《东莱太史慈(全本)》第 18 部分

  功能 和 功能!才一进自己住着的园子的园门,便看到小貂蝉一蹦一跳地跑了过来,高兴道:“子义哥哥你可回来了,家里来了好多人。”
  太史慈原本担心小貂蝉还在生早上时的气,此时一见貂蝉的如花笑颜,放下心来,知道到底是小孩儿心性,转眼便忘了,哪还记得以前发生的事情?
  走过去拍了拍貂蝉的小脑袋瓜,爱怜道:“秀儿说清楚些,到底是谁来了?”
  貂蝉神秘一笑道:“自己不懂的看吗?人家告诉了你,还有什么新鲜感?”
  太史慈为之气结,心想这貂蝉还真是人小鬼大,摇头苦笑地往里走,他也只是随口一问,心中亦猜个八九不离十,一定是援军派来了。

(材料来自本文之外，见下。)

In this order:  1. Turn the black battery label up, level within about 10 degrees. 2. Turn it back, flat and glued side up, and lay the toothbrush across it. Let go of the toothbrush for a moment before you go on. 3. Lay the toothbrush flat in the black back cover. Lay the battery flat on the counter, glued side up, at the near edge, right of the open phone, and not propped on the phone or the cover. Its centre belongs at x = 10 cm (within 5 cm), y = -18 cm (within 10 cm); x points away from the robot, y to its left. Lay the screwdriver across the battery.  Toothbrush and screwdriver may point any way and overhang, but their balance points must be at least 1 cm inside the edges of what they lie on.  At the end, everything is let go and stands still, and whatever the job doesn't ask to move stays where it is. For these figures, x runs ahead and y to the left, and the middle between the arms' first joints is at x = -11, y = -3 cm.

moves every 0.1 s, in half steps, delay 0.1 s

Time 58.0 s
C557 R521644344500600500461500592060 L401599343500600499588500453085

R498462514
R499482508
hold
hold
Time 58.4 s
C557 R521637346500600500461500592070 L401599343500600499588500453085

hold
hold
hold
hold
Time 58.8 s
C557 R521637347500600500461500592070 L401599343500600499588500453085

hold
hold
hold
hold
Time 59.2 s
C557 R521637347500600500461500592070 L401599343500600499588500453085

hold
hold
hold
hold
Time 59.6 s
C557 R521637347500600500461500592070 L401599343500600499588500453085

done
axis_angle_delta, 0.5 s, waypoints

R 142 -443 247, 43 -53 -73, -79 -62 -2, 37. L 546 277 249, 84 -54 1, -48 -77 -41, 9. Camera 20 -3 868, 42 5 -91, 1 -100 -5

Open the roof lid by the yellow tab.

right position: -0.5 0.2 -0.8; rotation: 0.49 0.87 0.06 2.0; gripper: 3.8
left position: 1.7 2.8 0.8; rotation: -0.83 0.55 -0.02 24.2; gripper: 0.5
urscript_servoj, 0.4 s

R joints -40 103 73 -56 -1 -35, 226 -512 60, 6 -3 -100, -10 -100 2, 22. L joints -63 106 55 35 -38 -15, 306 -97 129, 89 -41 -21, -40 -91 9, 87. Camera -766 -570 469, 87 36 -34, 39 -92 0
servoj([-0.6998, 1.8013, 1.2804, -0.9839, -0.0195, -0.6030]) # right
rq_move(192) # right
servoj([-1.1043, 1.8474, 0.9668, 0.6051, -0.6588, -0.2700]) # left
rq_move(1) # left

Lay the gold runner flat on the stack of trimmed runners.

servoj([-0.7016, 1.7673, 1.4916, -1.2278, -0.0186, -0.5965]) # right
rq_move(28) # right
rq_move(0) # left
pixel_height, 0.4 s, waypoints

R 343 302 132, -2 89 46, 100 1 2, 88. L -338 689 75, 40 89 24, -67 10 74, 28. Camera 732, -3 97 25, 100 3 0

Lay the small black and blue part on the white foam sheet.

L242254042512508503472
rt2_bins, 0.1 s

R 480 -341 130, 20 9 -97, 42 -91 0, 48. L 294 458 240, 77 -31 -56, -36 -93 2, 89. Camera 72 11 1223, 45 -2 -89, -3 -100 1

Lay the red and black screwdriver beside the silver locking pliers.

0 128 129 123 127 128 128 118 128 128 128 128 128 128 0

想想来的应该是廖化,现在也就是他最有闲:王豹与伊籍一文一武忙得脚打后脑勺,自是无法脱身,龙星更是不行,他这古代的“大法官”岂可离开东莱?
  杜远和李仙儿就更不用说了。
  不过这速度是否快了些,要知道自己可是昨晚才令徐盛派人手连夜出发去搬援兵的,怎么今天就到了。
  摇摇头,不去想它,心道如果来的是援兵,待一会亲自问问不就知道了。
  后面的貂蝉见太史慈往里走,一转秀目便紧紧地在后面跟着,此时任谁都看得出这小丫头愿意缠着太史慈。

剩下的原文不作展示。